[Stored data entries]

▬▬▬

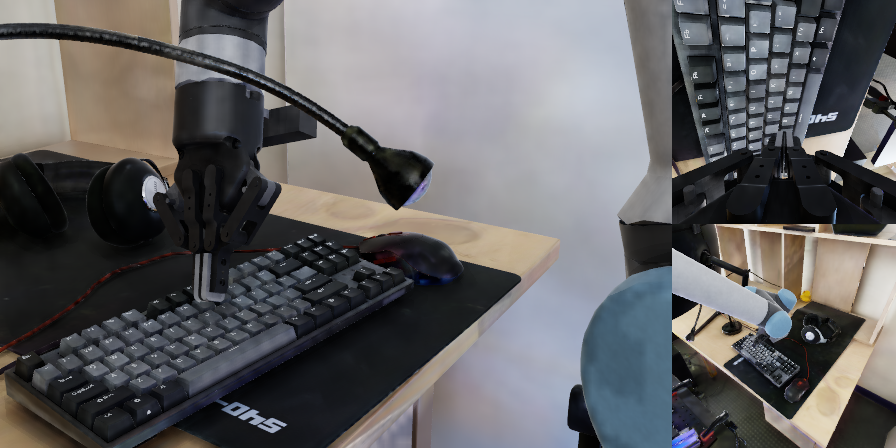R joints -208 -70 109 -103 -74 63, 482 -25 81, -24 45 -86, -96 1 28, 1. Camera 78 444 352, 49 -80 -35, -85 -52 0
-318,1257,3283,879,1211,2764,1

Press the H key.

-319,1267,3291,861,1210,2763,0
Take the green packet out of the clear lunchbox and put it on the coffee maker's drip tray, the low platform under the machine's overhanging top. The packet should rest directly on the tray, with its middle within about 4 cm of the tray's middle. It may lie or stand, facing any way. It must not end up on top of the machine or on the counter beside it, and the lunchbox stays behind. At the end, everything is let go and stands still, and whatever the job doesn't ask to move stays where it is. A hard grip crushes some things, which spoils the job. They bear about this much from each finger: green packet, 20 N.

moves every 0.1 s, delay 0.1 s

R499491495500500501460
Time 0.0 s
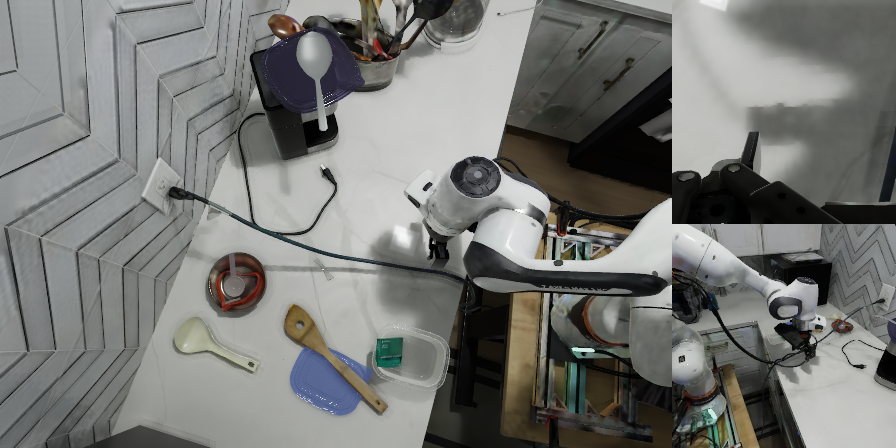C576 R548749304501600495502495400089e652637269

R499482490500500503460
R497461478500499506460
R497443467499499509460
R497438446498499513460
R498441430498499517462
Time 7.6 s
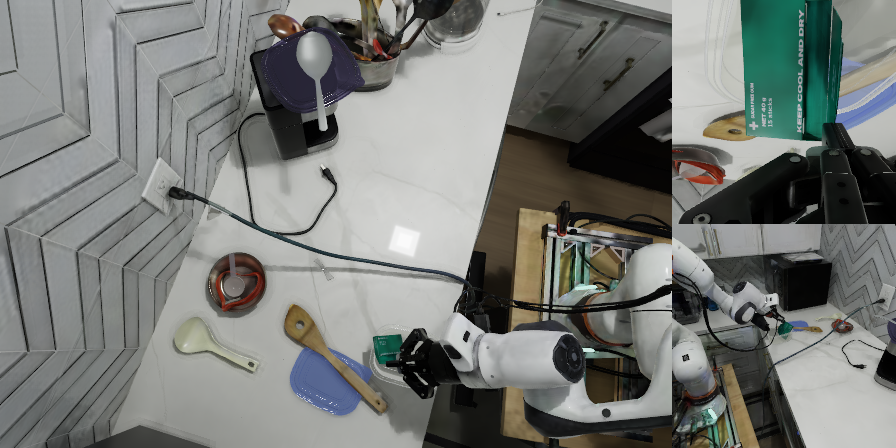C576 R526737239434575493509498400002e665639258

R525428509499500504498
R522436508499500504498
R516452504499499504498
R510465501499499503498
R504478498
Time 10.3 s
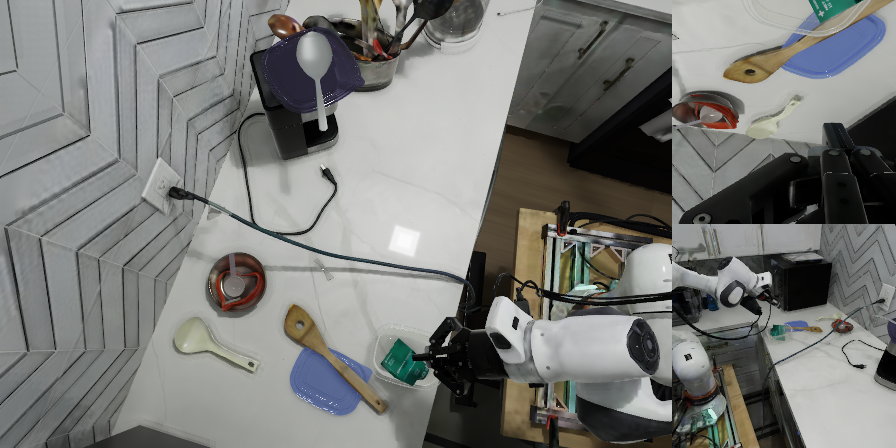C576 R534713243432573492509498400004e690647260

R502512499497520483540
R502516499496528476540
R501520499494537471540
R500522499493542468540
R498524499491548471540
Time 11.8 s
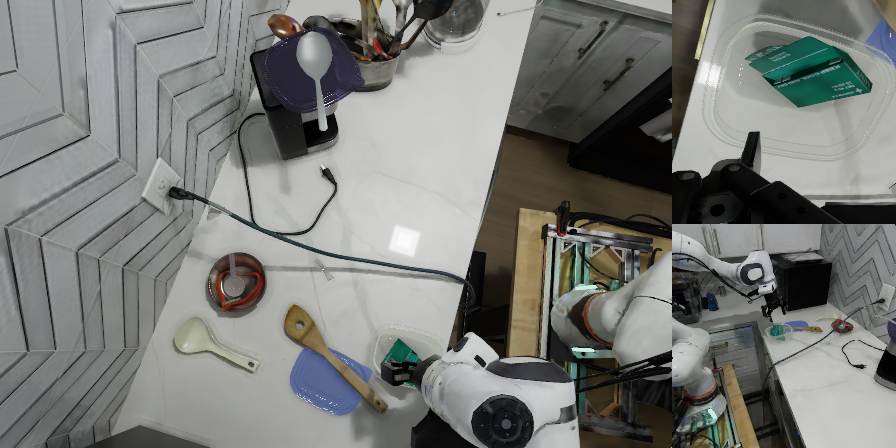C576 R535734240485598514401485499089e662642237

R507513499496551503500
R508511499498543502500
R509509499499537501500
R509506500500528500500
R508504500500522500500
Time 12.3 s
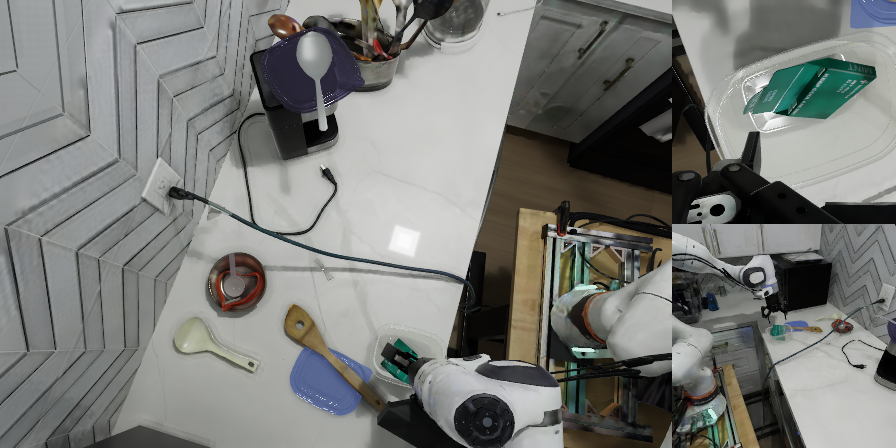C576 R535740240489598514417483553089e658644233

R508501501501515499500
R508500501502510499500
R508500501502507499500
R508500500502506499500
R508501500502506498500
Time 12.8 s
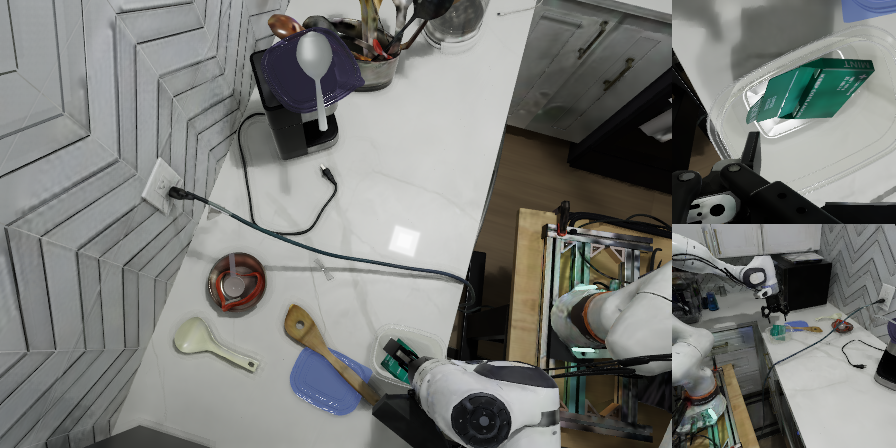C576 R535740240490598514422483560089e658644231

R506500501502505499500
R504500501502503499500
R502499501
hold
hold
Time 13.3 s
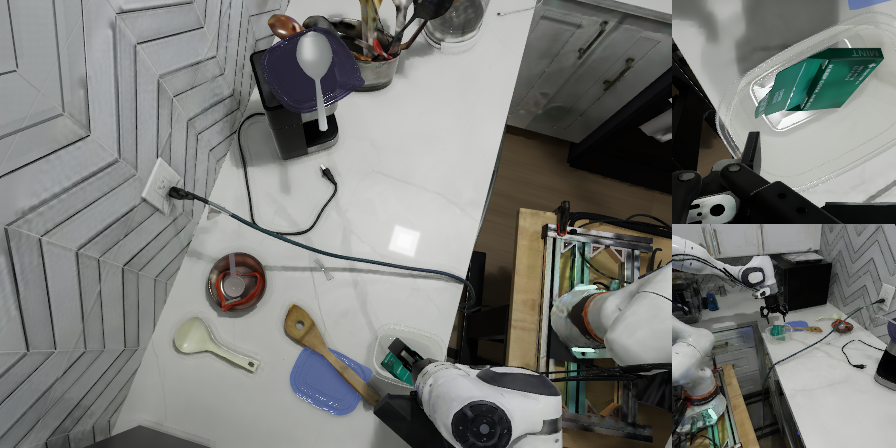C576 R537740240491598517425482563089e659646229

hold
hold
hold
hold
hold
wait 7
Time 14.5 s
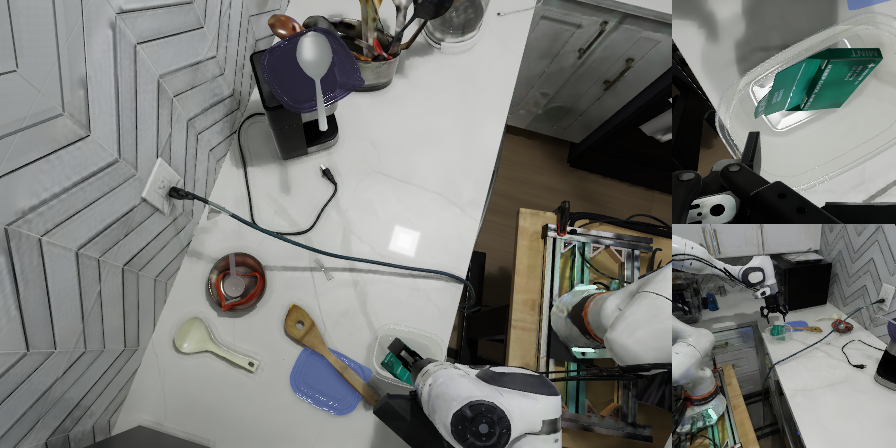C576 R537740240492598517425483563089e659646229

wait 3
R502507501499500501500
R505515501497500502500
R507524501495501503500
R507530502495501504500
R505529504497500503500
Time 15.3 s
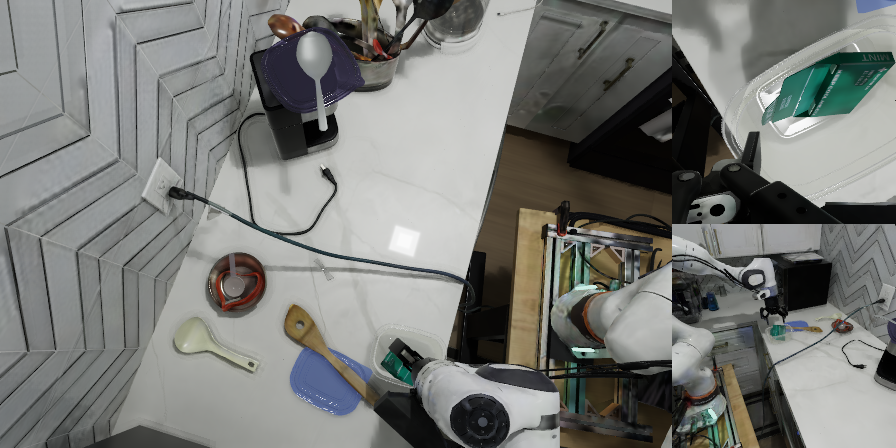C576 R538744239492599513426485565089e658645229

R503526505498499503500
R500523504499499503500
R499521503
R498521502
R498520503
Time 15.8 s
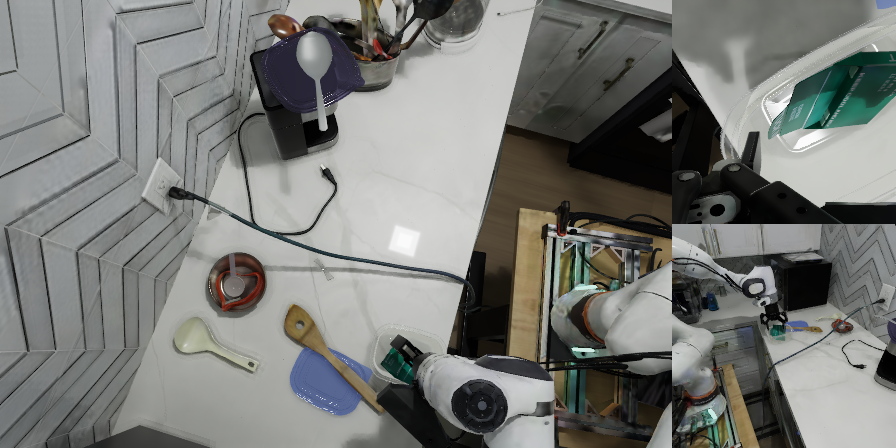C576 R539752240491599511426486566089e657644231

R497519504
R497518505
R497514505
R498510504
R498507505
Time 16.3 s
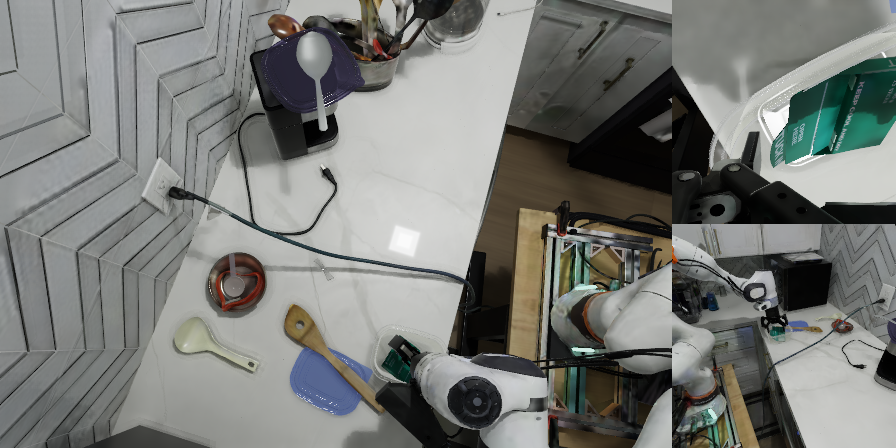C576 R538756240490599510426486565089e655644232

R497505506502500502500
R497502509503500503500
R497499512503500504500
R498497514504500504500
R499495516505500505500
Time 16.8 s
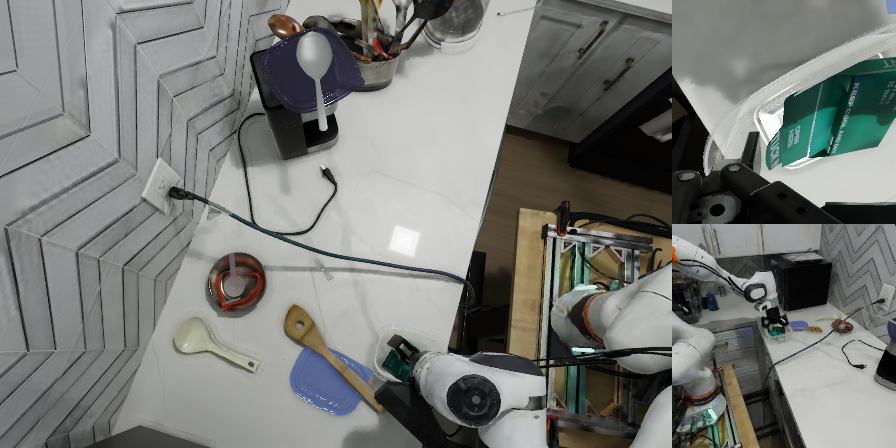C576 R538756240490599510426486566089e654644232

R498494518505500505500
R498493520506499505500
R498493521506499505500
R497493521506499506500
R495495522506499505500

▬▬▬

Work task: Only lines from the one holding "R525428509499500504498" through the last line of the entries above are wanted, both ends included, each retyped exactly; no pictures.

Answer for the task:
R525428509499500504498
R522436508499500504498
R516452504499499504498
R510465501499499503498
R504478498
Time 10.3 s
C576 R534713243432573492509498400004e690647260

R502512499497520483540
R502516499496528476540
R501520499494537471540
R500522499493542468540
R498524499491548471540
Time 11.8 s
C576 R535734240485598514401485499089e662642237

R507513499496551503500
R508511499498543502500
R509509499499537501500
R509506500500528500500
R508504500500522500500
Time 12.3 s
C576 R535740240489598514417483553089e658644233

R508501501501515499500
R508500501502510499500
R508500501502507499500
R508500500502506499500
R508501500502506498500
Time 12.8 s
C576 R535740240490598514422483560089e658644231

R506500501502505499500
R504500501502503499500
R502499501
hold
hold
Time 13.3 s
C576 R537740240491598517425482563089e659646229

hold
hold
hold
hold
hold
wait 7
Time 14.5 s
C576 R537740240492598517425483563089e659646229

wait 3
R502507501499500501500
R505515501497500502500
R507524501495501503500
R507530502495501504500
R505529504497500503500
Time 15.3 s
C576 R538744239492599513426485565089e658645229

R503526505498499503500
R500523504499499503500
R499521503
R498521502
R498520503
Time 15.8 s
C576 R539752240491599511426486566089e657644231

R497519504
R497518505
R497514505
R498510504
R498507505
Time 16.3 s
C576 R538756240490599510426486565089e655644232

R497505506502500502500
R497502509503500503500
R497499512503500504500
R498497514504500504500
R499495516505500505500
Time 16.8 s
C576 R538756240490599510426486566089e654644232

R498494518505500505500
R498493520506499505500
R498493521506499505500
R497493521506499506500
R495495522506499505500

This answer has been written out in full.